Così Camilla Virginia Savelli decide di fondare un monastero detto dei Sette Dolori e della chiesa annessa, nei pressi del Gianicolo, dove accogliere le nobili fanciulle che, per la loro delicata salute, non venivano accettate nei vari istituti, consigliata dalla beata santa Giacinta Marescotti. Nel 1663 scrive le regole dell’ordine, approvate da Alessandro VII, con le quali le oblate seguivano la regola di Sant’Agostino, senza obbligo di clausura. Nel 1668 muore e per sua espressa volontà viene seppellita nella chiesa che lei stessa aveva voluto edificare, lasciando tutte le sue sostanze, ossia i beni ereditati dalla madre e dal marito, al monastero.

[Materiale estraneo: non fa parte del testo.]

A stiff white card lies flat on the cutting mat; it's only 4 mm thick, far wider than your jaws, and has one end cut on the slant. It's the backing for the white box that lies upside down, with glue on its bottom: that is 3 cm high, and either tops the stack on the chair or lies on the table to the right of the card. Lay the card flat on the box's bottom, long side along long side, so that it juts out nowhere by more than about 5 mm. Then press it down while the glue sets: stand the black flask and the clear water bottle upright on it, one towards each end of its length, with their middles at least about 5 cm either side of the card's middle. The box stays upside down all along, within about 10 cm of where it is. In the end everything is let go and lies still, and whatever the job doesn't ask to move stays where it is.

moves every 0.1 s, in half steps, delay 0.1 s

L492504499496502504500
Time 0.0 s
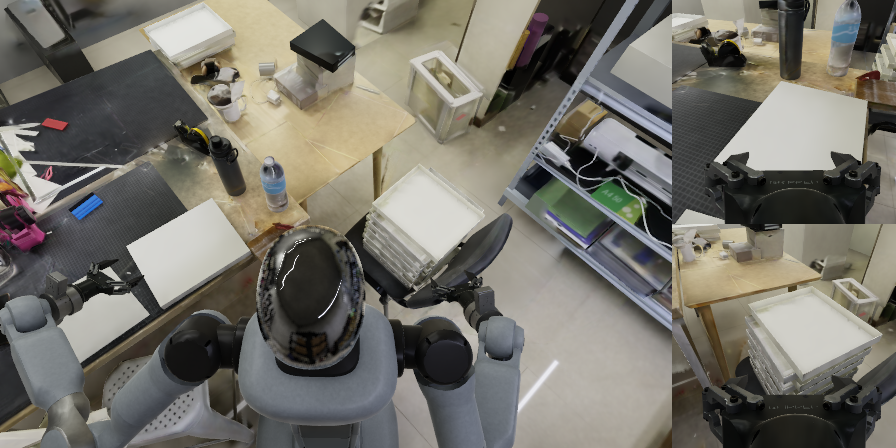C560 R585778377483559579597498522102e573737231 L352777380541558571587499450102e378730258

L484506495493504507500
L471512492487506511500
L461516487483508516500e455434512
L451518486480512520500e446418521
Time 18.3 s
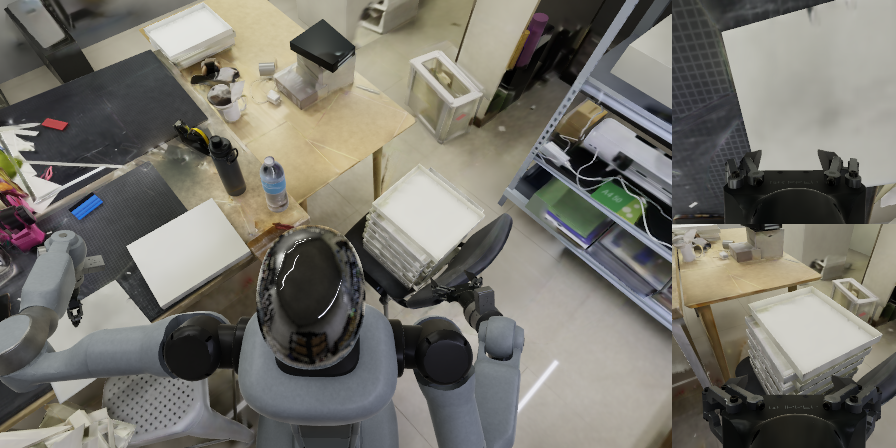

L’ordine da lei istituito rimane attivo fino al 1969, cioè fino a quando la Congregazione per i Religiosi, riunisce le oblate del monastero dei Sette Dolori, con le suore del Santo Bambino Gesù. Tra l’altro, durante la terribile occupazione dei nazisti, il convento diviene uno dei più importanti rifugi degli ebrei di Roma. Fermarsi in un parco pubblico destinato ai bambini e scoprire che una donna ha speso la vita per il bene del prossimo della quale ancora oggi si parla è il piacevole riscontro della ricchezza della storia di ogni borgo d’Italia.